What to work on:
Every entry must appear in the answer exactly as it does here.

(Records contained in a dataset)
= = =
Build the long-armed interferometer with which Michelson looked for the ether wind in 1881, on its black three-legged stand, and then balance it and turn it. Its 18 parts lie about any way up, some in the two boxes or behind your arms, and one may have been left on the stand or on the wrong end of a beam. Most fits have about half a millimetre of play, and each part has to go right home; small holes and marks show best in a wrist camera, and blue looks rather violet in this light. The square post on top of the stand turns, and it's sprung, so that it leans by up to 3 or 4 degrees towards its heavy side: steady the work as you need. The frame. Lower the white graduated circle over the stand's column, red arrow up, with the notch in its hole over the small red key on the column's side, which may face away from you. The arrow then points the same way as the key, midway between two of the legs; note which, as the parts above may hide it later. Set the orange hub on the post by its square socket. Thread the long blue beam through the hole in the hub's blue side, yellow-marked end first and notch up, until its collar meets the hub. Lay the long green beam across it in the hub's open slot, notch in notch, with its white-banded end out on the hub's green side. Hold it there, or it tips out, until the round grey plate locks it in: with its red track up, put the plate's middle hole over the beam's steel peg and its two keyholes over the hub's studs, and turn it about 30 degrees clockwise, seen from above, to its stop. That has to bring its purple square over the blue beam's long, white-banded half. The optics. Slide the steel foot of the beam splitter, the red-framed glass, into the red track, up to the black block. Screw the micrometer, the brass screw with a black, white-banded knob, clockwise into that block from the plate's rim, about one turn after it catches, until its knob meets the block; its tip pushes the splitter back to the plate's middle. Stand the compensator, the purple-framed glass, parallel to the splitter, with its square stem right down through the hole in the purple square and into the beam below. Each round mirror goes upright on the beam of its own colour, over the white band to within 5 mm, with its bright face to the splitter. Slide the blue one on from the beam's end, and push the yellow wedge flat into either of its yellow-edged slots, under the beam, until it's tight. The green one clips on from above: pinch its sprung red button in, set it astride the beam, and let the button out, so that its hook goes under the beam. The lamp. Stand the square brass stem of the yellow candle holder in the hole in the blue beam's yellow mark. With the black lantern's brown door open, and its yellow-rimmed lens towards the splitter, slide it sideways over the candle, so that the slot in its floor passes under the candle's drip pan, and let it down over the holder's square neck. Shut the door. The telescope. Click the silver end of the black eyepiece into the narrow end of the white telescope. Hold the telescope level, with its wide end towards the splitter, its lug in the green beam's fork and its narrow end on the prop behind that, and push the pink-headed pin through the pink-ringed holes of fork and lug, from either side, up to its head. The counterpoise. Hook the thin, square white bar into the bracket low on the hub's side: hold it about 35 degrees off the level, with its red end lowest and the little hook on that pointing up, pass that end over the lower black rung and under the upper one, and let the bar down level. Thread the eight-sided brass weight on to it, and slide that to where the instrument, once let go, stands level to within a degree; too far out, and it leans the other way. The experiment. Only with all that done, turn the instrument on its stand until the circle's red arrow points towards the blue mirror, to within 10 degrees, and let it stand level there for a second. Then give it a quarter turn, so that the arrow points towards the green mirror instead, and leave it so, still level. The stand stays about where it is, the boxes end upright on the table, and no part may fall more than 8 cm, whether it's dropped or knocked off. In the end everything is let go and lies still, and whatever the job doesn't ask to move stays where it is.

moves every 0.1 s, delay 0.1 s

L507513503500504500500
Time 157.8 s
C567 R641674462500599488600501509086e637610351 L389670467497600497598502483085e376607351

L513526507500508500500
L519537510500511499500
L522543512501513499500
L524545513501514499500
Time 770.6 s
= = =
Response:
Build the long-armed interferometer with which Michelson looked for the ether wind in 1881, on its black three-legged stand, and then balance it and turn it. Its 18 parts lie about any way up, some in the two boxes or behind your arms, and one may have been left on the stand or on the wrong end of a beam. Most fits have about half a millimetre of play, and each part has to go right home; small holes and marks show best in a wrist camera, and blue looks rather violet in this light. The square post on top of the stand turns, and it's sprung, so that it leans by up to 3 or 4 degrees towards its heavy side: steady the work as you need. The frame. Lower the white graduated circle over the stand's column, red arrow up, with the notch in its hole over the small red key on the column's side, which may face away from you. The arrow then points the same way as the key, midway between two of the legs; note which, as the parts above may hide it later. Set the orange hub on the post by its square socket. Thread the long blue beam through the hole in the hub's blue side, yellow-marked end first and notch up, until its collar meets the hub. Lay the long green beam across it in the hub's open slot, notch in notch, with its white-banded end out on the hub's green side. Hold it there, or it tips out, until the round grey plate locks it in: with its red track up, put the plate's middle hole over the beam's steel peg and its two keyholes over the hub's studs, and turn it about 30 degrees clockwise, seen from above, to its stop. That has to bring its purple square over the blue beam's long, white-banded half. The optics. Slide the steel foot of the beam splitter, the red-framed glass, into the red track, up to the black block. Screw the micrometer, the brass screw with a black, white-banded knob, clockwise into that block from the plate's rim, about one turn after it catches, until its knob meets the block; its tip pushes the splitter back to the plate's middle. Stand the compensator, the purple-framed glass, parallel to the splitter, with its square stem right down through the hole in the purple square and into the beam below. Each round mirror goes upright on the beam of its own colour, over the white band to within 5 mm, with its bright face to the splitter. Slide the blue one on from the beam's end, and push the yellow wedge flat into either of its yellow-edged slots, under the beam, until it's tight. The green one clips on from above: pinch its sprung red button in, set it astride the beam, and let the button out, so that its hook goes under the beam. The lamp. Stand the square brass stem of the yellow candle holder in the hole in the blue beam's yellow mark. With the black lantern's brown door open, and its yellow-rimmed lens towards the splitter, slide it sideways over the candle, so that the slot in its floor passes under the candle's drip pan, and let it down over the holder's square neck. Shut the door. The telescope. Click the silver end of the black eyepiece into the narrow end of the white telescope. Hold the telescope level, with its wide end towards the splitter, its lug in the green beam's fork and its narrow end on the prop behind that, and push the pink-headed pin through the pink-ringed holes of fork and lug, from either side, up to its head. The counterpoise. Hook the thin, square white bar into the bracket low on the hub's side: hold it about 35 degrees off the level, with its red end lowest and the little hook on that pointing up, pass that end over the lower black rung and under the upper one, and let the bar down level. Thread the eight-sided brass weight on to it, and slide that to where the instrument, once let go, stands level to within a degree; too far out, and it leans the other way. The experiment. Only with all that done, turn the instrument on its stand until the circle's red arrow points towards the blue mirror, to within 10 degrees, and let it stand level there for a second. Then give it a quarter turn, so that the arrow points towards the green mirror instead, and leave it so, still level. The stand stays about where it is, the boxes end upright on the table, and no part may fall more than 8 cm, whether it's dropped or knocked off. In the end everything is let go and lies still, and whatever the job doesn't ask to move stays where it is.

moves every 0.1 s, delay 0.1 s

L507513503500504500500
Time 157.8 s
C567 R641674462500599488600501509086e637610351 L389670467497600497598502483085e376607351

L513526507500508500500
L519537510500511499500
L522543512501513499500
L524545513501514499500
Time 770.6 s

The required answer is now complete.